L’idée de diversifier son business est venu il y’a dix ans alors que Franky Mulliez vivait en Suisse. « Mon médecin m’avait dit que si je voulais vivre, il me fallait du stress, s’amuse-t-il. Les aigles de ma famille ont pris leur retraite et sont morts d’ennui, moi je n’ai pas choisi cette voie-là. » Ainsi, lorsque Franky Mulliez lâche Kiloutou, il décide de conjuguer son temps libre avec son amour pour les objets d’art, les beaux paysages et les vieilles pierres. Avec les liquidités récupérées lors de la vente de ses parts de Kiloutou, il rachète en 2018 le château de Dampierre-en-Yvelines, au cœur de la vallée de Chevreuse. Avant cela, il s’était également offert une ferme du XVIIe près de Lille (il avait alors 30 ans) puis le château de Bannes, en Dordogne, quinze ans plus tard.

Francky Mulliez aurait pu profiter de sa retraite dans le calme. Mais à 76 ans, il s’est lancé dans la restauration du château de Dampierre-en- Yvelines. Si l’enceinte doit être ouverte au public d’ici 2025, les parcs et jardins alentours ont attiré plus de 60 000 visiteurs en 2022 (générant environ 400 000 euros de revenus). « Je n’y habite pas directement car je tiens à préserver ma vie privée et j’ai même installé mon bureau dans les écuries », ajoute-t-il.

 

Château de Dampierre-en-Yvelines

 

Franky Mulliez est par ailleurs décrit comme un « homme simple et très accessible » qui entretient une relation de proximité avec ses artisans. « J’ai découvert qu’il y avait un avantage fiscal pour les industriels en retraite qui font acquisition de monuments classés. Cela me permet de financer les travaux et assurer un salaire décent à mes jardiniers, menuisiers et maçons », explique- t-il. Il assure d’ailleurs militer sur ce sujet : « J’ai expérimenté chez Kiloutou la mise en place d’undividende salarié alors que mes associés étaient tous contre. Tout le monde a eu la même prime pendant un an et cela a rendu beaucoup de cadres furieux. »

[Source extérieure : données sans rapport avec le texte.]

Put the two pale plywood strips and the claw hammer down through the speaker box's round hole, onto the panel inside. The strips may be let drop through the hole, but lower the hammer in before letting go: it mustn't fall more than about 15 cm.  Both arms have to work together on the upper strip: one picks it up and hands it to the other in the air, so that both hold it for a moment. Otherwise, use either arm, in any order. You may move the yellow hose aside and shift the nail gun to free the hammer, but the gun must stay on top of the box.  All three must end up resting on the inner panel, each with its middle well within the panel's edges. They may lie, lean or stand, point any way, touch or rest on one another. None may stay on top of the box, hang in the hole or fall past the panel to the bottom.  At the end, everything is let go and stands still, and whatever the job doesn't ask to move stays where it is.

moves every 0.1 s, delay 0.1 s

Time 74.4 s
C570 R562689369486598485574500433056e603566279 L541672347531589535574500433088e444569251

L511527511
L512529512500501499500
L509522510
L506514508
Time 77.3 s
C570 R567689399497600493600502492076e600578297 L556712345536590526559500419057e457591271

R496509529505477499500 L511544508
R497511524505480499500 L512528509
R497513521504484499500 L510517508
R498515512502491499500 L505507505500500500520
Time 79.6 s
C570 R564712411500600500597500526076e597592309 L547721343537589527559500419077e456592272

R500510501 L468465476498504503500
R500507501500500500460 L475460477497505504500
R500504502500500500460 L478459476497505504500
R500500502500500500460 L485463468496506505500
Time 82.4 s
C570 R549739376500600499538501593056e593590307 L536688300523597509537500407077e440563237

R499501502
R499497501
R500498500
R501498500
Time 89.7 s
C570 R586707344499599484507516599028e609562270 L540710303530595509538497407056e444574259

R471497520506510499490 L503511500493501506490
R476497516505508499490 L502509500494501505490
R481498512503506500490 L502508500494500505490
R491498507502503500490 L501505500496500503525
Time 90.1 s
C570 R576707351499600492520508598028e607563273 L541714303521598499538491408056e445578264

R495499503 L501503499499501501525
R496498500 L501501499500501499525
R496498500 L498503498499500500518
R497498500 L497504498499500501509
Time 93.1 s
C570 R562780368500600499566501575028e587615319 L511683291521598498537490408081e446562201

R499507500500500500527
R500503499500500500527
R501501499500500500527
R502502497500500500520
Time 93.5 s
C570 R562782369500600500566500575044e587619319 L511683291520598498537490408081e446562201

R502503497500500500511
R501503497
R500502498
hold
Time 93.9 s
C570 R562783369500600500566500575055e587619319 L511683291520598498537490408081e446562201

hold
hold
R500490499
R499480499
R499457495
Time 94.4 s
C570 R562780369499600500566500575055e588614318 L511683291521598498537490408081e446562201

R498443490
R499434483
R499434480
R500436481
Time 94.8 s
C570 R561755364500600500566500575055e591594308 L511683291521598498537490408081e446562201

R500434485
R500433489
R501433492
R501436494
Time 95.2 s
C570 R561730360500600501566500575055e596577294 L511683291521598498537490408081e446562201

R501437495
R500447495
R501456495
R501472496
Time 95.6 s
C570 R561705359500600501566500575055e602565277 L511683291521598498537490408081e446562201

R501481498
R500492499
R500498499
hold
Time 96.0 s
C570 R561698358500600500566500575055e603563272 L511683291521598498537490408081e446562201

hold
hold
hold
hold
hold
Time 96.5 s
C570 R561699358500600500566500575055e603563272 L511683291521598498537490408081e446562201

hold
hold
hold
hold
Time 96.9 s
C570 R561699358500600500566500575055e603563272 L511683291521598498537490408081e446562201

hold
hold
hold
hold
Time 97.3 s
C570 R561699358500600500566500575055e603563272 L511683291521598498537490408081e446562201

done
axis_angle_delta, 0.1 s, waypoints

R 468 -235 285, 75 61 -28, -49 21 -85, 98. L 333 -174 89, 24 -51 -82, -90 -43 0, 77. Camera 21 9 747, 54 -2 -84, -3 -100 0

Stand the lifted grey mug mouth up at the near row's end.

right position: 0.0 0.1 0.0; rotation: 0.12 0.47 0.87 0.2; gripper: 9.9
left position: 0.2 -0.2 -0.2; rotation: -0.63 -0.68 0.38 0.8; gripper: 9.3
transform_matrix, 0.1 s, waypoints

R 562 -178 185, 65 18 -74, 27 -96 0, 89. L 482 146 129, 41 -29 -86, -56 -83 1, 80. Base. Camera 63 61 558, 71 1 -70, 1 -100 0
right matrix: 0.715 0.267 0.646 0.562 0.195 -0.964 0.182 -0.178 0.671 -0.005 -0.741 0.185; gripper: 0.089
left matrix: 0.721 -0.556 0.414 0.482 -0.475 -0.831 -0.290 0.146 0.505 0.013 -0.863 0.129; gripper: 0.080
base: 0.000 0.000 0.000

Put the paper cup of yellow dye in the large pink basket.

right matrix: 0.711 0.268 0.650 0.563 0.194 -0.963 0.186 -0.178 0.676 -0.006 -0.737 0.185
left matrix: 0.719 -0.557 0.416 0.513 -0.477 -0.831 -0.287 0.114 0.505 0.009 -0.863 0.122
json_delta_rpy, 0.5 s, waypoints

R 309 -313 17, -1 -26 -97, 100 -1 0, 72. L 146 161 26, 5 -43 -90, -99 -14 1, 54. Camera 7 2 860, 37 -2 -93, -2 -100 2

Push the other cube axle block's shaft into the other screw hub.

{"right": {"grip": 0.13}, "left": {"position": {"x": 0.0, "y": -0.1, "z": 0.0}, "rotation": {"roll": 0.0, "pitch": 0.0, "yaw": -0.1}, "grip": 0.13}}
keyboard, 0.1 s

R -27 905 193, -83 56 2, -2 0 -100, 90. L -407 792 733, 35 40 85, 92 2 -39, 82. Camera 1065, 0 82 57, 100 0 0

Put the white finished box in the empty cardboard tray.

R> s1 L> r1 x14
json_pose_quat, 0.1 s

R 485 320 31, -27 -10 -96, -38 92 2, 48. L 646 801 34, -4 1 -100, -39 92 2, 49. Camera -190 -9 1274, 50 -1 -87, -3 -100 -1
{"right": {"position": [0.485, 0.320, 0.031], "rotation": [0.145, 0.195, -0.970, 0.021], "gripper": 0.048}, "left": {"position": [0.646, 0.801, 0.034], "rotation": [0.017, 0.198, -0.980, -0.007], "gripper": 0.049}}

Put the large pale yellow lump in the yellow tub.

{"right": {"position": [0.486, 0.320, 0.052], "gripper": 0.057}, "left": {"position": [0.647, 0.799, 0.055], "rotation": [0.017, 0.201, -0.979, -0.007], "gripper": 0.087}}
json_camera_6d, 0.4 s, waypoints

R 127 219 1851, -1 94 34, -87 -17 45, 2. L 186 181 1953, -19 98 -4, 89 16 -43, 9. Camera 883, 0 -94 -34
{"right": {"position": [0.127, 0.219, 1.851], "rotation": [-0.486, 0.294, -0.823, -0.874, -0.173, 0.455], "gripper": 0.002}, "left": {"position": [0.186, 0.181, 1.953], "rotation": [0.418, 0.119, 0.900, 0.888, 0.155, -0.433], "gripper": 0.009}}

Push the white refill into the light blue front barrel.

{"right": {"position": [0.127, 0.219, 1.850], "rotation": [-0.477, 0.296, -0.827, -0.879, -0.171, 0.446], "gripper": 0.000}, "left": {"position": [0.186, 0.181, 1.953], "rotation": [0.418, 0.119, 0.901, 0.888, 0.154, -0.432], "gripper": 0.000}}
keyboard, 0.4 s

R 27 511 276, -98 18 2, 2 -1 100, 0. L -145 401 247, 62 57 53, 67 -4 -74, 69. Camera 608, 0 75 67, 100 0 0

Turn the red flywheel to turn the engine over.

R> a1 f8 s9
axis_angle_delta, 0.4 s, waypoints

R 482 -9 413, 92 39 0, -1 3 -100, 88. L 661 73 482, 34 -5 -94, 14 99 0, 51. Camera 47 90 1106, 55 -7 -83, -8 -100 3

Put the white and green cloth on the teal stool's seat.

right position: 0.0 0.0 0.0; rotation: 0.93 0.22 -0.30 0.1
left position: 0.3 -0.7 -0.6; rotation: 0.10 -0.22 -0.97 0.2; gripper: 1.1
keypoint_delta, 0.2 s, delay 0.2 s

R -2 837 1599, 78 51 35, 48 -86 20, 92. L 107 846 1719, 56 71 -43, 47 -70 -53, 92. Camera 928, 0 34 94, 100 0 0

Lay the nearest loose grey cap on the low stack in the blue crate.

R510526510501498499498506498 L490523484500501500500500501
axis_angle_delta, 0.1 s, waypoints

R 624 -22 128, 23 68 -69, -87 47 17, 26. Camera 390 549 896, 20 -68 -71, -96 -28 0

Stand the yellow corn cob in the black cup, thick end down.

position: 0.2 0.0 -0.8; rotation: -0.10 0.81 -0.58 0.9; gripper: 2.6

Un goût pour le vin… et l’équilibre financier !

En 2018, Franky Mulliez a aussi fait l’acquisition du château Cluzeau, à Sigoulès- et-Flaugeac, et ses 14 hectares de vignes. Chaque année, la récolte est estimée à environ 25 hectolitres par hectare et le prix moyen des bouteilles vendues sur le marché est de 5 euros. L’objectif reste pour l’entrepreneur de vendre du « vin de plaisir assez léger, typique du Bergeracois mais différent des appellations reconnues du secteur ».

Mais voilà que l’industrie du vin traverse une crise sans précédent depuis la crise sanitaire, accentuée par une baisse de la consommation de vin rouge, une crise commerciale avec la Chine ainsi que la guerre en Ukraine et l’inflation. « Le vin ne se vend plus comme avant et il faut que j’arrive à faire vivre cette entreprise » martèle Franky Mulliez. Derrière sa passion pour les vignobles, il reste avant tout un businessman qui recherche l’équilibre financier à moyen et long terme.